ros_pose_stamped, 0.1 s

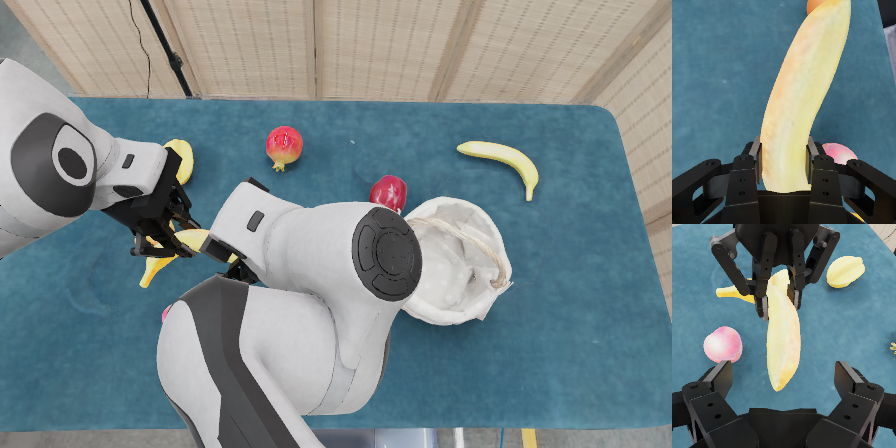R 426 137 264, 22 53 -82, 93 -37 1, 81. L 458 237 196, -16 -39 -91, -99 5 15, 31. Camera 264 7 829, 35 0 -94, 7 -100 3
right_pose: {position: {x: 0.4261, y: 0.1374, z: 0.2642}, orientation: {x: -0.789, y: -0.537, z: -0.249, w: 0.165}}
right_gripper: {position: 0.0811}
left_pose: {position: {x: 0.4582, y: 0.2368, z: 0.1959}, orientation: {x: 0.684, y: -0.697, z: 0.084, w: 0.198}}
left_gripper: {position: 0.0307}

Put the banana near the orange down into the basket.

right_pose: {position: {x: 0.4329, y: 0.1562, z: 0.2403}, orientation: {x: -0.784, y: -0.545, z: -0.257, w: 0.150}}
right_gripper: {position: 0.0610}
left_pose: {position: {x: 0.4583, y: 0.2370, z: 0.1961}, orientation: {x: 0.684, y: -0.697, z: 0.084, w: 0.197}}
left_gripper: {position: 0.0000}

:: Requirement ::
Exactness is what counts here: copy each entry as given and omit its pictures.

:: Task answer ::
ros_pose_stamped, 0.1 s

R 426 137 264, 22 53 -82, 93 -37 1, 81. L 458 237 196, -16 -39 -91, -99 5 15, 31. Camera 264 7 829, 35 0 -94, 7 -100 3
right_pose: {position: {x: 0.4261, y: 0.1374, z: 0.2642}, orientation: {x: -0.789, y: -0.537, z: -0.249, w: 0.165}}
right_gripper: {position: 0.0811}
left_pose: {position: {x: 0.4582, y: 0.2368, z: 0.1959}, orientation: {x: 0.684, y: -0.697, z: 0.084, w: 0.198}}
left_gripper: {position: 0.0307}

Put the banana near the orange down into the basket.

right_pose: {position: {x: 0.4329, y: 0.1562, z: 0.2403}, orientation: {x: -0.784, y: -0.545, z: -0.257, w: 0.150}}
right_gripper: {position: 0.0610}
left_pose: {position: {x: 0.4583, y: 0.2370, z: 0.1961}, orientation: {x: 0.684, y: -0.697, z: 0.084, w: 0.197}}
left_gripper: {position: 0.0000}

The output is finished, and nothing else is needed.